Borstkanker: wat is het effect van malariapillen op de behandeling
Doel van het onderzoek
Dr. Paul Span is onderzoeker bij Radiotherapie in het Radboudumc. Hij onderzocht wat het effect van malariapillen is op de behandeling van borstkanker. In het kort vertelt hij hier wat uit dat onderzoek is gekomen.

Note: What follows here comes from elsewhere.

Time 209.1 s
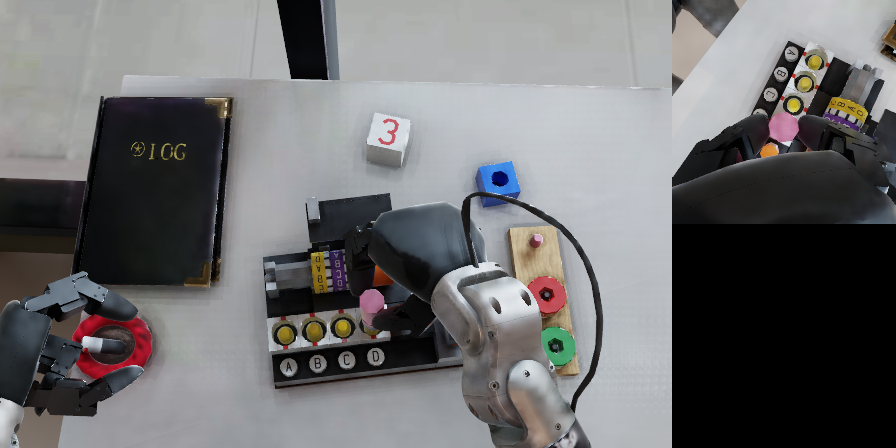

Radiotherapie is een belangrijk onderdeel van de behandeling van veel patiënten met (borst)kanker. Met zijn onderzoek wil Span deze behandeling effectiever maken.
Wat was de redenering?
Eerder bleek dat tumorcellen minder gevoelig zijn voor radiotherapie als er geen zuurstof in het weefsel is. Zuurstof is nodig voor cellen om te functioneren, maar sommige tumorcellen kunnen dit gebrek aan zuurstof (“hypoxie”) overleven door een proces te gebruiken dat “autofagie” heet. De ontdekker hiervan heeft in 2016 de Nobelprijs gekregen hiervoor. Span wilde autofagie remmen, zodat er geen hypoxische tumorcellen meer zouden zijn, en waardoor radiotherapie dan effectiever zou werken. Dit wilde hij doen met hydroxychloroquine (HCQ), een middel dat gebruikt werd tegen malaria, maar sinds kort vooral bekend is omdat men dacht dat het zou kunnen werken bij COVID19 infecties. Uit laboratoriumproeven was bekend dat HCQ “autofagie” remt, maar het is niet duidelijk of dat in mensen ook zou kunnen.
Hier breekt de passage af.